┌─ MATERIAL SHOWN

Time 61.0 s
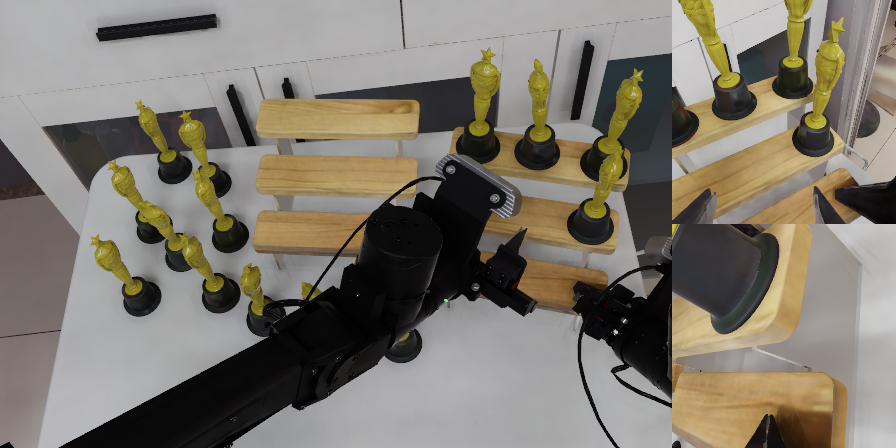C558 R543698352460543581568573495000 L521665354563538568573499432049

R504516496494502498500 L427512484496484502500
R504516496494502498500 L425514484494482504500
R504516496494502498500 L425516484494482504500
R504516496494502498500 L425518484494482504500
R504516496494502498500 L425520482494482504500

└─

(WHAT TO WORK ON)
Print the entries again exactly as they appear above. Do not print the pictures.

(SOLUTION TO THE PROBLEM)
Time 61.0 s
C558 R543698352460543581568573495000 L521665354563538568573499432049

R504516496494502498500 L427512484496484502500
R504516496494502498500 L425514484494482504500
R504516496494502498500 L425516484494482504500
R504516496494502498500 L425518484494482504500
R504516496494502498500 L425520482494482504500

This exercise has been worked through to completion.